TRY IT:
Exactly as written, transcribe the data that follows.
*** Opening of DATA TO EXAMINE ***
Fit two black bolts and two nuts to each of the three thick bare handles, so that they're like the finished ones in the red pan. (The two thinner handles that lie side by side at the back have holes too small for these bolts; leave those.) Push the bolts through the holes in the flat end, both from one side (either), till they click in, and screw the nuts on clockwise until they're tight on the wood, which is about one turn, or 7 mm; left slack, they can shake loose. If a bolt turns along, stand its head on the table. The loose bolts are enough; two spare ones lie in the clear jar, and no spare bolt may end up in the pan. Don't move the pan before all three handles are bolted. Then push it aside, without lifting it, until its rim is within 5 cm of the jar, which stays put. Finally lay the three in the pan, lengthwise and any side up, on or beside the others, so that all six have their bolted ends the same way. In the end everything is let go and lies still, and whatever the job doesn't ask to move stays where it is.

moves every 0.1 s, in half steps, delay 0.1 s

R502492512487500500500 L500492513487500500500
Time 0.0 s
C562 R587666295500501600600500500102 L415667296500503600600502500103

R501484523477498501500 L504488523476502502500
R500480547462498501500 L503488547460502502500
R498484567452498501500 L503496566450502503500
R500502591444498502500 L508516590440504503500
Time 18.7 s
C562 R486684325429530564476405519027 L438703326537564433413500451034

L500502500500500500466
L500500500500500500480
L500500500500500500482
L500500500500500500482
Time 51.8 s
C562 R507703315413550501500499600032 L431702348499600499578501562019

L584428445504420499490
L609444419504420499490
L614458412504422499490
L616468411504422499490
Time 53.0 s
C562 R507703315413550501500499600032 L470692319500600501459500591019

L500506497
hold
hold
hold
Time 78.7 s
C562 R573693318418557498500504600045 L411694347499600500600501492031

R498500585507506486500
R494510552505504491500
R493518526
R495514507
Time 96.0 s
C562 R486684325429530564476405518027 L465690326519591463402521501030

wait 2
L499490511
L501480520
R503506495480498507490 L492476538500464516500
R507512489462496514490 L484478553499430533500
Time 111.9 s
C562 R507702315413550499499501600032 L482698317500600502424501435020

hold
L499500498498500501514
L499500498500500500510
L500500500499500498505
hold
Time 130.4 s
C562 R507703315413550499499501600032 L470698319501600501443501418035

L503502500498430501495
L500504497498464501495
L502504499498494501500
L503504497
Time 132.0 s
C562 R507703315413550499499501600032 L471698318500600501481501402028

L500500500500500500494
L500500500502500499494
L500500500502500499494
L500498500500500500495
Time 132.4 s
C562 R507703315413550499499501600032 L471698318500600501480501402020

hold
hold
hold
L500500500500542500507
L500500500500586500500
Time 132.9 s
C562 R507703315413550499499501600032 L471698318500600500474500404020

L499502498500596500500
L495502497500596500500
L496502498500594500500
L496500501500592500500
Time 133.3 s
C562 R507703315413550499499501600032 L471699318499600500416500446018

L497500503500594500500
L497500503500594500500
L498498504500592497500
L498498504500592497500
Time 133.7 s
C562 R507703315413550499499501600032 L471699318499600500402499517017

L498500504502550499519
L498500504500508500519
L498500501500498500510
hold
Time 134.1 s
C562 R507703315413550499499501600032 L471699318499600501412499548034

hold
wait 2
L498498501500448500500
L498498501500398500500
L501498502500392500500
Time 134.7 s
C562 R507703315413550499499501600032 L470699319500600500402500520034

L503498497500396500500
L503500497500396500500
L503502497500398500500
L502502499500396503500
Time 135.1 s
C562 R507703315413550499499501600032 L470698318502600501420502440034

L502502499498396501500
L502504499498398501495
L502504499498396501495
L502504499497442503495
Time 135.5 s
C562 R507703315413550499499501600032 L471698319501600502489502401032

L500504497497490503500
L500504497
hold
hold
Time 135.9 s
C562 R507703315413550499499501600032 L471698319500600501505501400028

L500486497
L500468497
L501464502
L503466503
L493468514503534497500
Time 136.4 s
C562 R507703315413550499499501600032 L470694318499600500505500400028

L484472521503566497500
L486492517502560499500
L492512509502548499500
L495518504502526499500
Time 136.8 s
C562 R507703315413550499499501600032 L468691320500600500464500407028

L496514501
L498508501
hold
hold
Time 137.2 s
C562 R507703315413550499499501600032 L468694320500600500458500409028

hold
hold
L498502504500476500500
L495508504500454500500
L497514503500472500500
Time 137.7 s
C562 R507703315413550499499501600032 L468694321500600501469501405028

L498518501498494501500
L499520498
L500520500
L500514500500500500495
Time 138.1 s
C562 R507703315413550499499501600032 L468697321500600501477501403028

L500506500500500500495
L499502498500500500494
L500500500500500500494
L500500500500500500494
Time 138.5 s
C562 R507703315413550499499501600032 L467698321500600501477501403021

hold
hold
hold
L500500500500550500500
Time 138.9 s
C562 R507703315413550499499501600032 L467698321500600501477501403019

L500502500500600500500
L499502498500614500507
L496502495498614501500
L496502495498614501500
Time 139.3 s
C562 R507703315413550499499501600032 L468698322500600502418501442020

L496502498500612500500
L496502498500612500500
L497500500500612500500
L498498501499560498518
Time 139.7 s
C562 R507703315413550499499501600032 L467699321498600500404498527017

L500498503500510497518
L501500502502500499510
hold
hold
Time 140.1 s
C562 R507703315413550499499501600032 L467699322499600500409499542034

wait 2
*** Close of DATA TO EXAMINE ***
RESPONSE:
Fit two black bolts and two nuts to each of the three thick bare handles, so that they're like the finished ones in the red pan. (The two thinner handles that lie side by side at the back have holes too small for these bolts; leave those.) Push the bolts through the holes in the flat end, both from one side (either), till they click in, and screw the nuts on clockwise until they're tight on the wood, which is about one turn, or 7 mm; left slack, they can shake loose. If a bolt turns along, stand its head on the table. The loose bolts are enough; two spare ones lie in the clear jar, and no spare bolt may end up in the pan. Don't move the pan before all three handles are bolted. Then push it aside, without lifting it, until its rim is within 5 cm of the jar, which stays put. Finally lay the three in the pan, lengthwise and any side up, on or beside the others, so that all six have their bolted ends the same way. In the end everything is let go and lies still, and whatever the job doesn't ask to move stays where it is.

moves every 0.1 s, in half steps, delay 0.1 s

R502492512487500500500 L500492513487500500500
Time 0.0 s
C562 R587666295500501600600500500102 L415667296500503600600502500103

R501484523477498501500 L504488523476502502500
R500480547462498501500 L503488547460502502500
R498484567452498501500 L503496566450502503500
R500502591444498502500 L508516590440504503500
Time 18.7 s
C562 R486684325429530564476405519027 L438703326537564433413500451034

L500502500500500500466
L500500500500500500480
L500500500500500500482
L500500500500500500482
Time 51.8 s
C562 R507703315413550501500499600032 L431702348499600499578501562019

L584428445504420499490
L609444419504420499490
L614458412504422499490
L616468411504422499490
Time 53.0 s
C562 R507703315413550501500499600032 L470692319500600501459500591019

L500506497
hold
hold
hold
Time 78.7 s
C562 R573693318418557498500504600045 L411694347499600500600501492031

R498500585507506486500
R494510552505504491500
R493518526
R495514507
Time 96.0 s
C562 R486684325429530564476405518027 L465690326519591463402521501030

wait 2
L499490511
L501480520
R503506495480498507490 L492476538500464516500
R507512489462496514490 L484478553499430533500
Time 111.9 s
C562 R507702315413550499499501600032 L482698317500600502424501435020

hold
L499500498498500501514
L499500498500500500510
L500500500499500498505
hold
Time 130.4 s
C562 R507703315413550499499501600032 L470698319501600501443501418035

L503502500498430501495
L500504497498464501495
L502504499498494501500
L503504497
Time 132.0 s
C562 R507703315413550499499501600032 L471698318500600501481501402028

L500500500500500500494
L500500500502500499494
L500500500502500499494
L500498500500500500495
Time 132.4 s
C562 R507703315413550499499501600032 L471698318500600501480501402020

hold
hold
hold
L500500500500542500507
L500500500500586500500
Time 132.9 s
C562 R507703315413550499499501600032 L471698318500600500474500404020

L499502498500596500500
L495502497500596500500
L496502498500594500500
L496500501500592500500
Time 133.3 s
C562 R507703315413550499499501600032 L471699318499600500416500446018

L497500503500594500500
L497500503500594500500
L498498504500592497500
L498498504500592497500
Time 133.7 s
C562 R507703315413550499499501600032 L471699318499600500402499517017

L498500504502550499519
L498500504500508500519
L498500501500498500510
hold
Time 134.1 s
C562 R507703315413550499499501600032 L471699318499600501412499548034

hold
wait 2
L498498501500448500500
L498498501500398500500
L501498502500392500500
Time 134.7 s
C562 R507703315413550499499501600032 L470699319500600500402500520034

L503498497500396500500
L503500497500396500500
L503502497500398500500
L502502499500396503500
Time 135.1 s
C562 R507703315413550499499501600032 L470698318502600501420502440034

L502502499498396501500
L502504499498398501495
L502504499498396501495
L502504499497442503495
Time 135.5 s
C562 R507703315413550499499501600032 L471698319501600502489502401032

L500504497497490503500
L500504497
hold
hold
Time 135.9 s
C562 R507703315413550499499501600032 L471698319500600501505501400028

L500486497
L500468497
L501464502
L503466503
L493468514503534497500
Time 136.4 s
C562 R507703315413550499499501600032 L470694318499600500505500400028

L484472521503566497500
L486492517502560499500
L492512509502548499500
L495518504502526499500
Time 136.8 s
C562 R507703315413550499499501600032 L468691320500600500464500407028

L496514501
L498508501
hold
hold
Time 137.2 s
C562 R507703315413550499499501600032 L468694320500600500458500409028

hold
hold
L498502504500476500500
L495508504500454500500
L497514503500472500500
Time 137.7 s
C562 R507703315413550499499501600032 L468694321500600501469501405028

L498518501498494501500
L499520498
L500520500
L500514500500500500495
Time 138.1 s
C562 R507703315413550499499501600032 L468697321500600501477501403028

L500506500500500500495
L499502498500500500494
L500500500500500500494
L500500500500500500494
Time 138.5 s
C562 R507703315413550499499501600032 L467698321500600501477501403021

hold
hold
hold
L500500500500550500500
Time 138.9 s
C562 R507703315413550499499501600032 L467698321500600501477501403019

L500502500500600500500
L499502498500614500507
L496502495498614501500
L496502495498614501500
Time 139.3 s
C562 R507703315413550499499501600032 L468698322500600502418501442020

L496502498500612500500
L496502498500612500500
L497500500500612500500
L498498501499560498518
Time 139.7 s
C562 R507703315413550499499501600032 L467699321498600500404498527017

L500498503500510497518
L501500502502500499510
hold
hold
Time 140.1 s
C562 R507703315413550499499501600032 L467699322499600500409499542034

wait 2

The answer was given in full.